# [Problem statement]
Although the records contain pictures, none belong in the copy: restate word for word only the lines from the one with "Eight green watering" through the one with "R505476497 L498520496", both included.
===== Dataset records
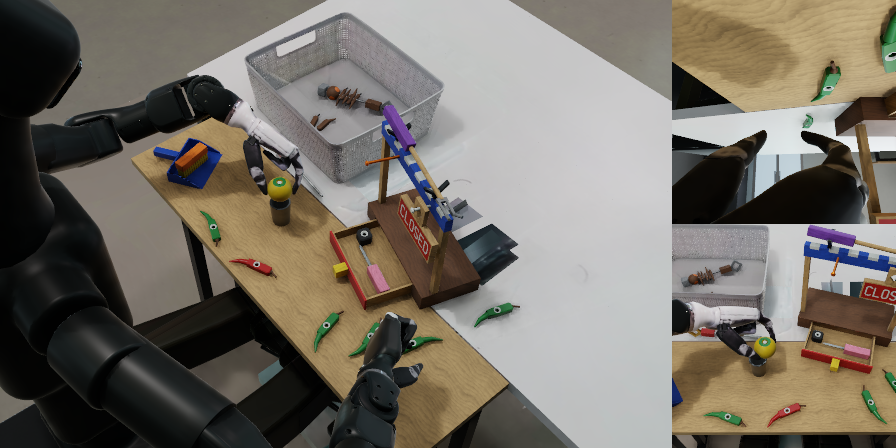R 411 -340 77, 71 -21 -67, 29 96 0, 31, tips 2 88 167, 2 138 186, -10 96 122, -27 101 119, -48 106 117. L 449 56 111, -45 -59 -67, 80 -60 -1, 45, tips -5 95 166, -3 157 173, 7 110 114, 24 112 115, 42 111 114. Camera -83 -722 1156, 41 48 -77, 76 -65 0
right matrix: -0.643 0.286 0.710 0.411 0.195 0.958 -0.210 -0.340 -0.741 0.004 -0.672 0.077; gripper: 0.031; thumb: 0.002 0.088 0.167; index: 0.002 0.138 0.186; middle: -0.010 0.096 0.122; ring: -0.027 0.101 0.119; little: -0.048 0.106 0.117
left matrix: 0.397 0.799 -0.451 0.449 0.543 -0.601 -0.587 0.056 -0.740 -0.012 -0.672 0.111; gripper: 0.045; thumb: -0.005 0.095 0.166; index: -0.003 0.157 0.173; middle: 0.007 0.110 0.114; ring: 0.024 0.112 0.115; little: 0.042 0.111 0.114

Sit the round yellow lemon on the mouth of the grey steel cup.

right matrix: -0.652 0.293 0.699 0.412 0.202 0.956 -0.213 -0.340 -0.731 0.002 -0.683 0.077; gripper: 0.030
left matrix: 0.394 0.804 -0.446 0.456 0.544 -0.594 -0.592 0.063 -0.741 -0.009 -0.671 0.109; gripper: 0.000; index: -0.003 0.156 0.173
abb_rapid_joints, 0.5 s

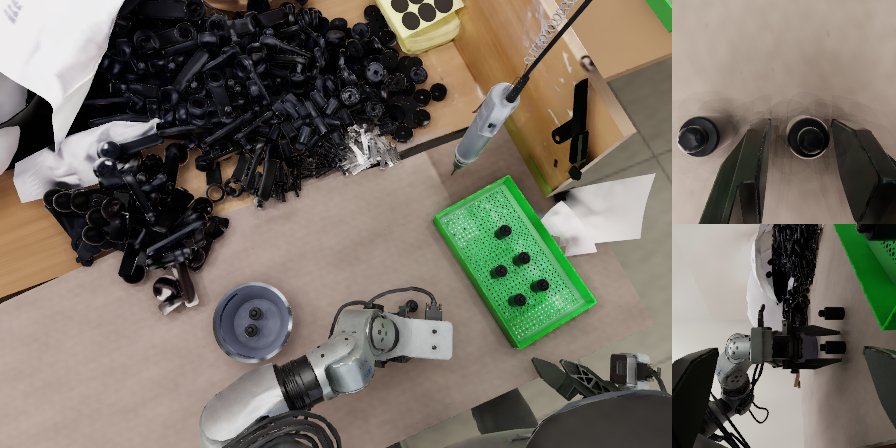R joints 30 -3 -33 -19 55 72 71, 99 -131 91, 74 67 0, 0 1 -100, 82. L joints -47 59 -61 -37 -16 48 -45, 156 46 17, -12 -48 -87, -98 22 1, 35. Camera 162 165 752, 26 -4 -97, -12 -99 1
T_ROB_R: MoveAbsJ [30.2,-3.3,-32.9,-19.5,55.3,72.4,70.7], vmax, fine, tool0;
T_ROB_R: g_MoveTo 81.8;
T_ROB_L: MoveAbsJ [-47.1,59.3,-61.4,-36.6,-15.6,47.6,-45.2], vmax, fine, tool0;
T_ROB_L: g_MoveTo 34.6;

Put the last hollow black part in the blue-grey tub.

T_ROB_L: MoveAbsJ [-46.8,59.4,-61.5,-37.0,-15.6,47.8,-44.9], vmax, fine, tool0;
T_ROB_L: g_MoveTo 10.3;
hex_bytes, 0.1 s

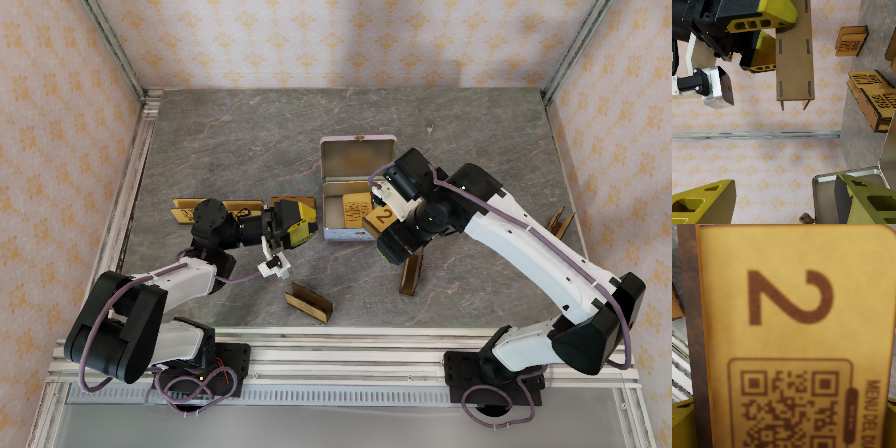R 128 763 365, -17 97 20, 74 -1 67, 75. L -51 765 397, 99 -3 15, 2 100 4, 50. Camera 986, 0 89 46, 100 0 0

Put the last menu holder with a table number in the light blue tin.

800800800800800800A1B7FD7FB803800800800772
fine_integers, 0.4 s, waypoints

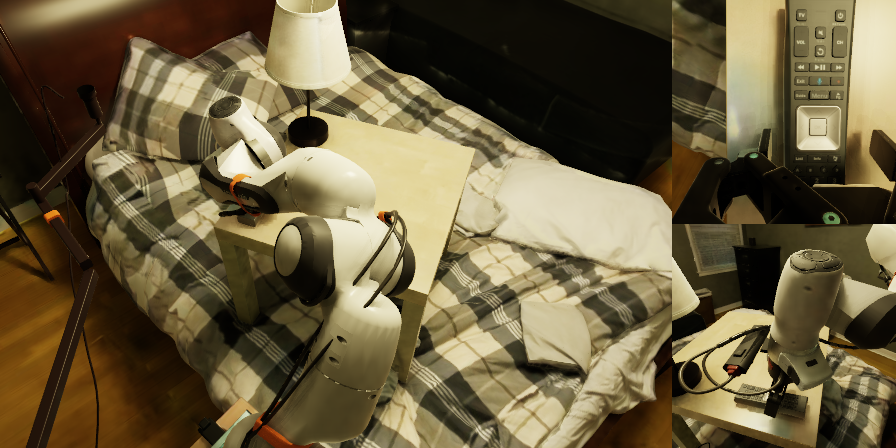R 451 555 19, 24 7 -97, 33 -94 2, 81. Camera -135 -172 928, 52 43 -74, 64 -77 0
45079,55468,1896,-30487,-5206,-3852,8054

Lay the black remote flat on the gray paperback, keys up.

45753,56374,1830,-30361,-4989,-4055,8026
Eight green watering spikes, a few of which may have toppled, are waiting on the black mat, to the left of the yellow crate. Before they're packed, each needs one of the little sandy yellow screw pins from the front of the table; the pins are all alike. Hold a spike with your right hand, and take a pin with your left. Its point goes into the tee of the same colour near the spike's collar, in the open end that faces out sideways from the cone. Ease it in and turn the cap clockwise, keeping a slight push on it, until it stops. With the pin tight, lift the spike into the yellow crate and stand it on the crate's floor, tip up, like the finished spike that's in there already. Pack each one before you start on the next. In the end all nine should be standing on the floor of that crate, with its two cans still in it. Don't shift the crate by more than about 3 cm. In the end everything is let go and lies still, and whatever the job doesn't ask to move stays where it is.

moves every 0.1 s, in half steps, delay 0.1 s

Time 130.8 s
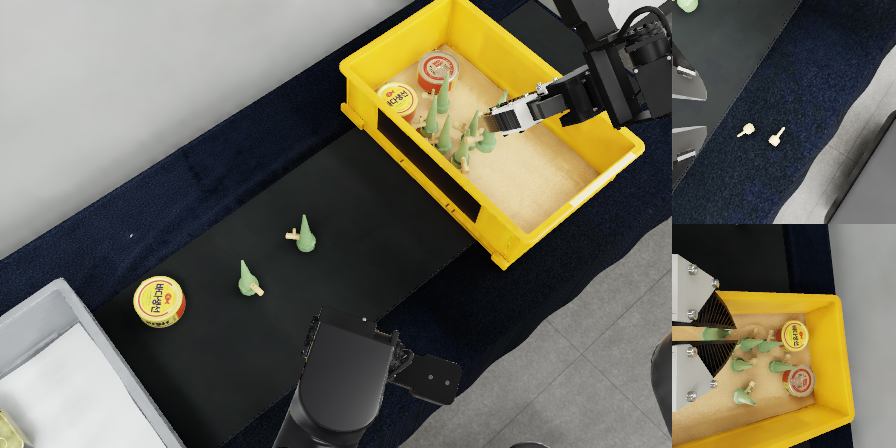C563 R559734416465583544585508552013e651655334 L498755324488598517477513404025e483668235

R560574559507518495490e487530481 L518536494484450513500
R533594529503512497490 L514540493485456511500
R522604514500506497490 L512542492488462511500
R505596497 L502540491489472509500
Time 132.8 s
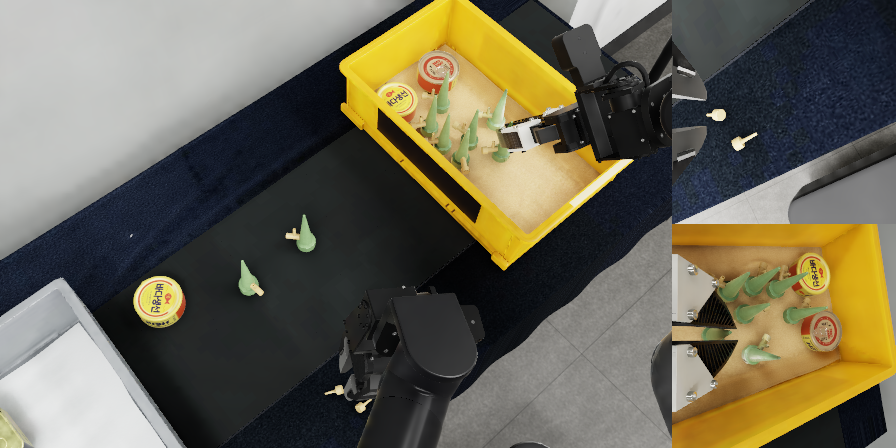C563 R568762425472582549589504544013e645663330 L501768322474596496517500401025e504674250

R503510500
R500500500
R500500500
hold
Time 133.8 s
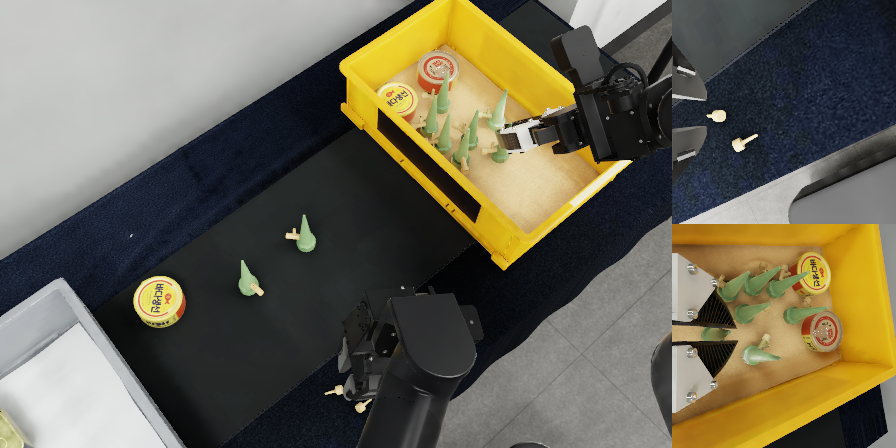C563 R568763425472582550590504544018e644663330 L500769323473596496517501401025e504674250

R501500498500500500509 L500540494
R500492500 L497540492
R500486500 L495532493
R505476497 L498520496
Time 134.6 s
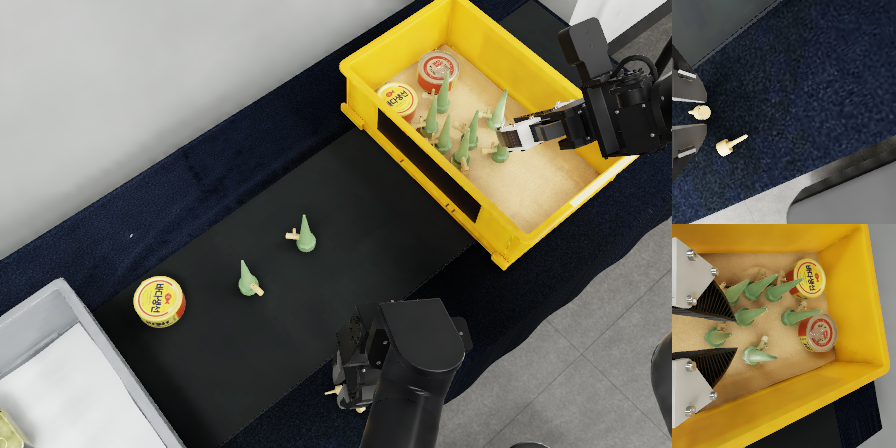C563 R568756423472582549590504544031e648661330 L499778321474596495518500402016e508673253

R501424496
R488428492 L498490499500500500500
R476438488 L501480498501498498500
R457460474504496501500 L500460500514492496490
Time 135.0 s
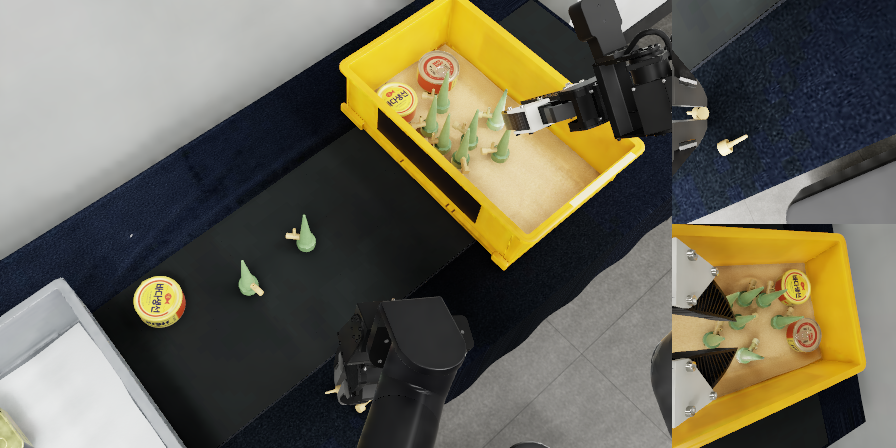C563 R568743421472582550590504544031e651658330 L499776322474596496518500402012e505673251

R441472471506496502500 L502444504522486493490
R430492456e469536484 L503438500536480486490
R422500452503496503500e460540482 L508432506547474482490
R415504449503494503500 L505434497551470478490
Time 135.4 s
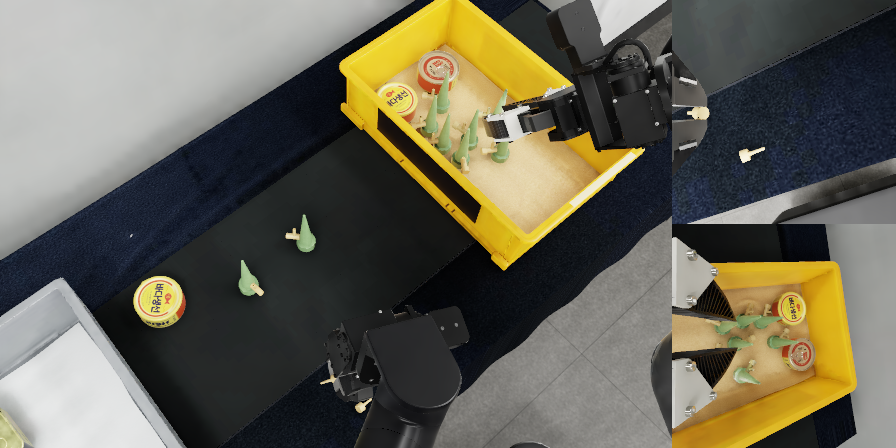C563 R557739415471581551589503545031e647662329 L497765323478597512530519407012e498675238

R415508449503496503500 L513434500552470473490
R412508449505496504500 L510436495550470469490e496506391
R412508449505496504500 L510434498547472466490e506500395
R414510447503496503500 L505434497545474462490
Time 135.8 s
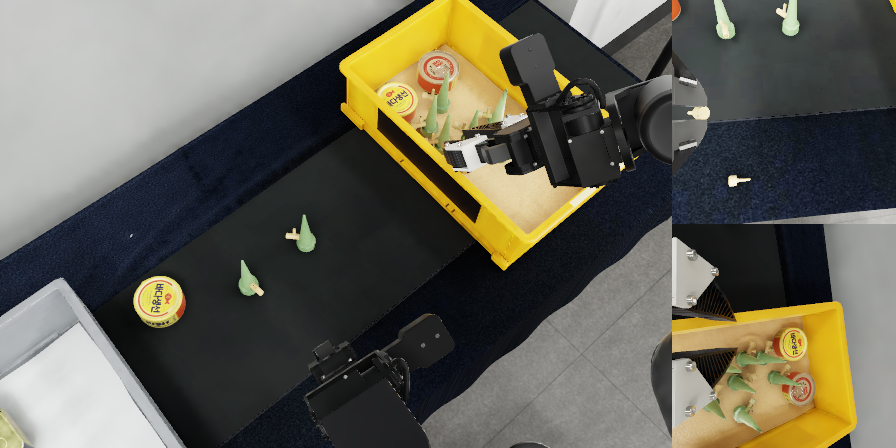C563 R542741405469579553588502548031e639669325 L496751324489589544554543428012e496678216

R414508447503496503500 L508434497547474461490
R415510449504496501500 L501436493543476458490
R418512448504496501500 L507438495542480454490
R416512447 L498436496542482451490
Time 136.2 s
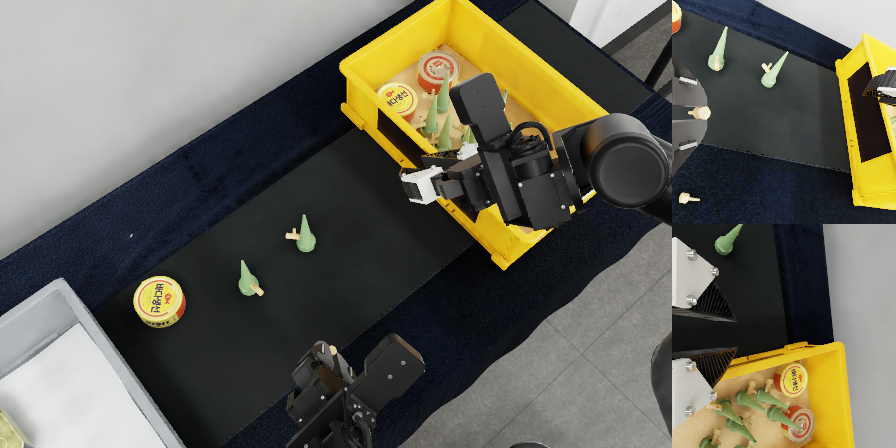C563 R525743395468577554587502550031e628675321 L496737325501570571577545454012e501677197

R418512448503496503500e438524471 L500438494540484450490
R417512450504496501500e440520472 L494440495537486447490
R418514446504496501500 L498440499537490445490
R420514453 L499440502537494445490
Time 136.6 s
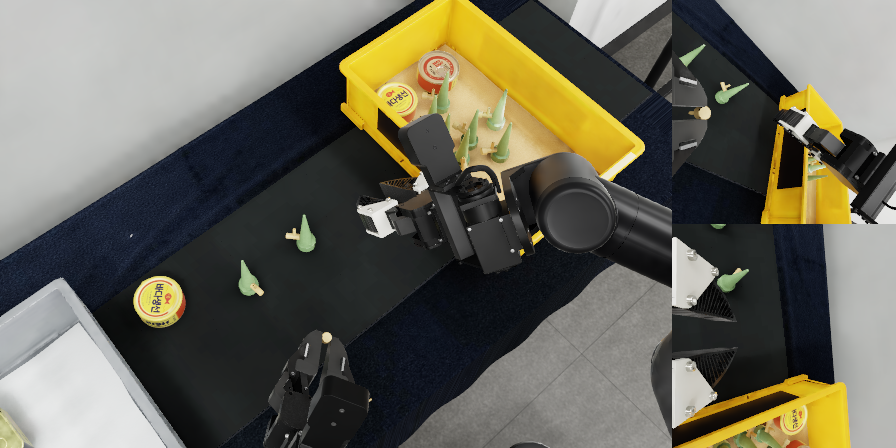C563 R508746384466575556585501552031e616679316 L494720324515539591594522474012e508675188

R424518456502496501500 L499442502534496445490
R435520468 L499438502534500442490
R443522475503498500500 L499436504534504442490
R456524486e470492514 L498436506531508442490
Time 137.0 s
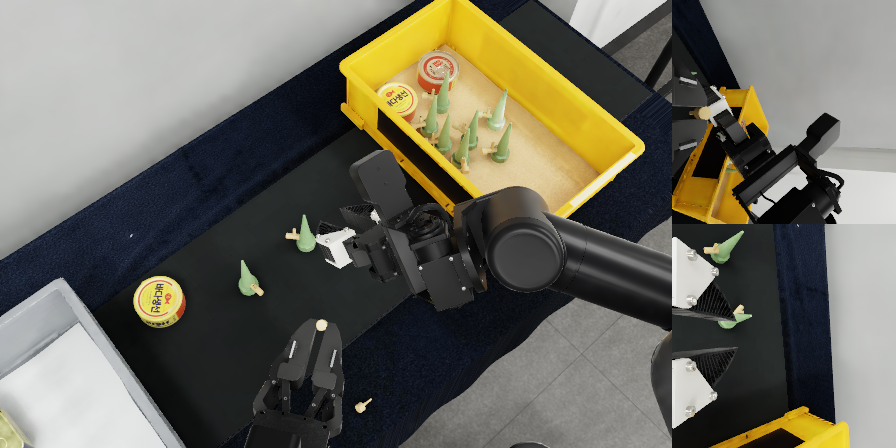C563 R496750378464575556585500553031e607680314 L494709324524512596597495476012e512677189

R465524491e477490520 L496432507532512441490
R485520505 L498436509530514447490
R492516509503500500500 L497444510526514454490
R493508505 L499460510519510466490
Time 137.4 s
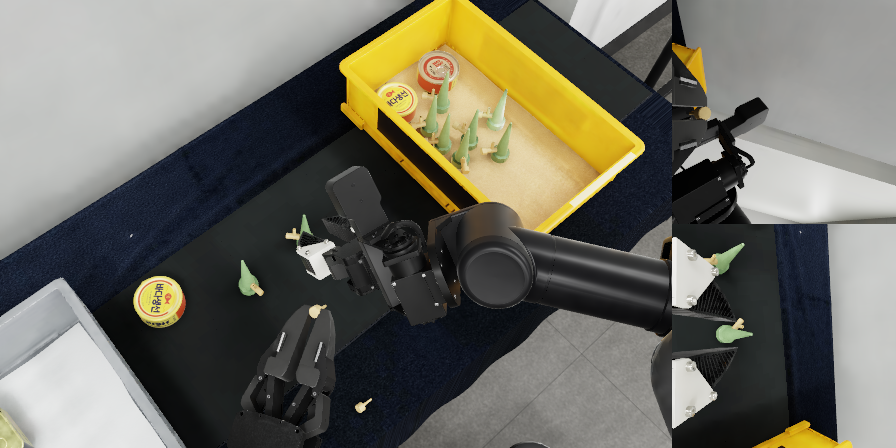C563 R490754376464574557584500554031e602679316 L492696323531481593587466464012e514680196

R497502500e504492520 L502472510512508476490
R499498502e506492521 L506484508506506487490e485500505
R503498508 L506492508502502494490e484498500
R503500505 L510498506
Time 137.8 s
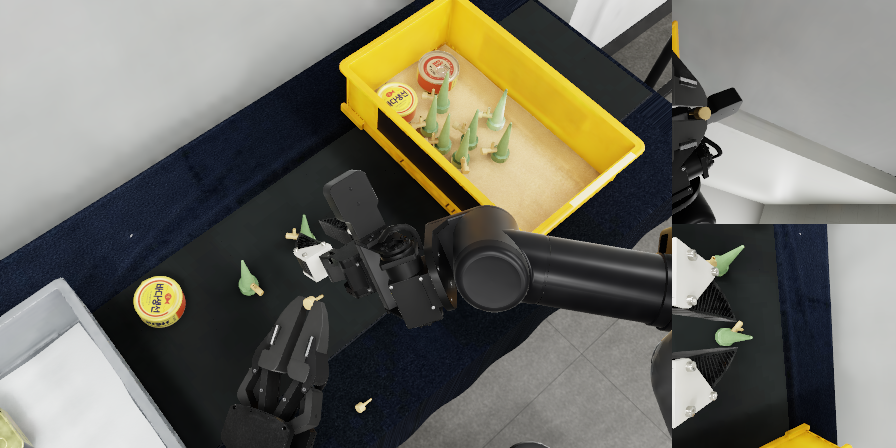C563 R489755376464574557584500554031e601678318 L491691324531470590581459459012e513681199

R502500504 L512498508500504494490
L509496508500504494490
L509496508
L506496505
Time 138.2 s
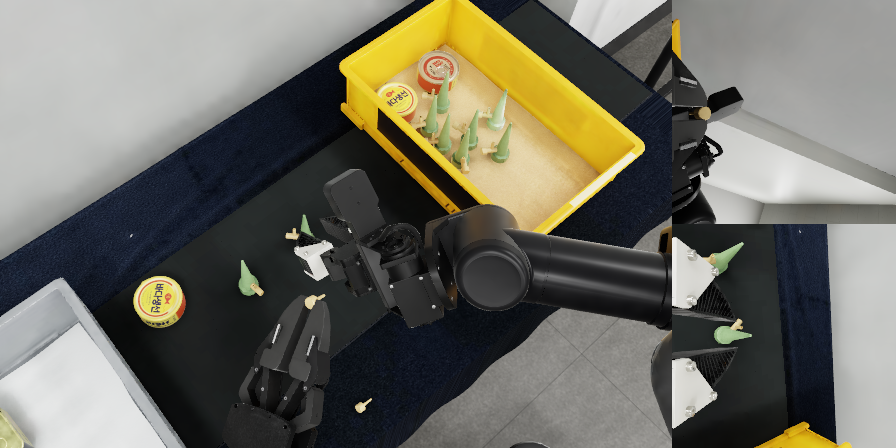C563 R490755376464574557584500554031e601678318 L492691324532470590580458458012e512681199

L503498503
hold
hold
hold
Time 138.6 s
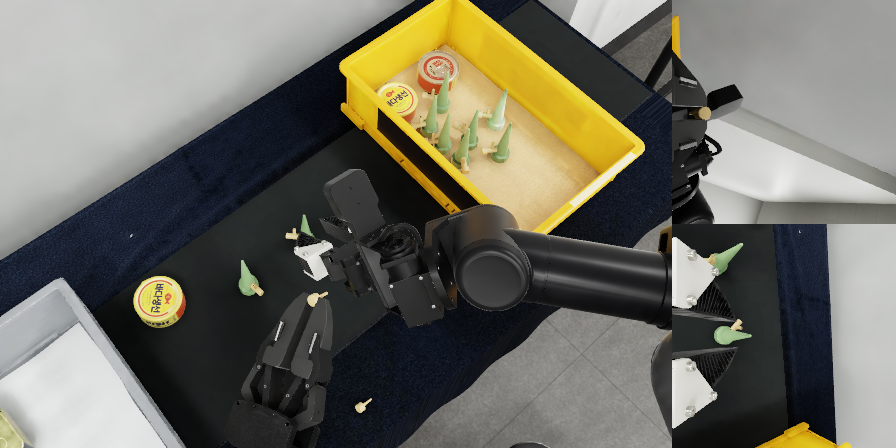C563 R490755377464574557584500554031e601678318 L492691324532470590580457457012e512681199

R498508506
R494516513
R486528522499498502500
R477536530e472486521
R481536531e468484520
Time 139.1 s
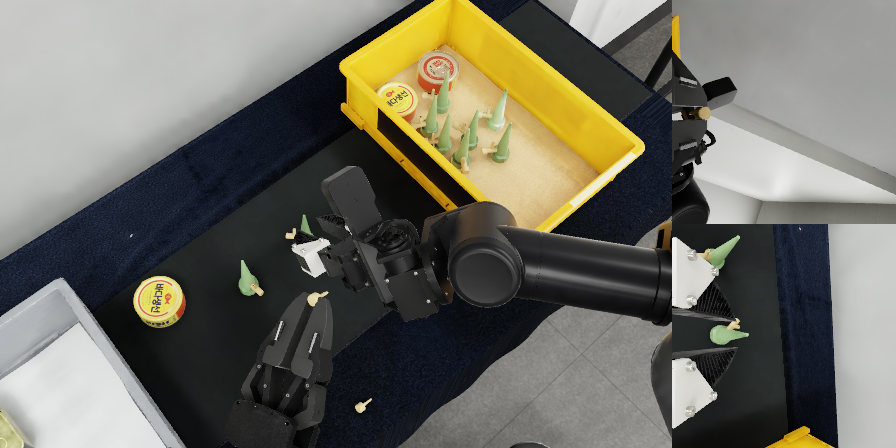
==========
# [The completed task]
Eight green watering spikes, a few of which may have toppled, are waiting on the black mat, to the left of the yellow crate. Before they're packed, each needs one of the little sandy yellow screw pins from the front of the table; the pins are all alike. Hold a spike with your right hand, and take a pin with your left. Its point goes into the tee of the same colour near the spike's collar, in the open end that faces out sideways from the cone. Ease it in and turn the cap clockwise, keeping a slight push on it, until it stops. With the pin tight, lift the spike into the yellow crate and stand it on the crate's floor, tip up, like the finished spike that's in there already. Pack each one before you start on the next. In the end all nine should be standing on the floor of that crate, with its two cans still in it. Don't shift the crate by more than about 3 cm. In the end everything is let go and lies still, and whatever the job doesn't ask to move stays where it is.

moves every 0.1 s, in half steps, delay 0.1 s

Time 130.8 s
C563 R559734416465583544585508552013e651655334 L498755324488598517477513404025e483668235

R560574559507518495490e487530481 L518536494484450513500
R533594529503512497490 L514540493485456511500
R522604514500506497490 L512542492488462511500
R505596497 L502540491489472509500
Time 132.8 s
C563 R568762425472582549589504544013e645663330 L501768322474596496517500401025e504674250

R503510500
R500500500
R500500500
hold
Time 133.8 s
C563 R568763425472582550590504544018e644663330 L500769323473596496517501401025e504674250

R501500498500500500509 L500540494
R500492500 L497540492
R500486500 L495532493
R505476497 L498520496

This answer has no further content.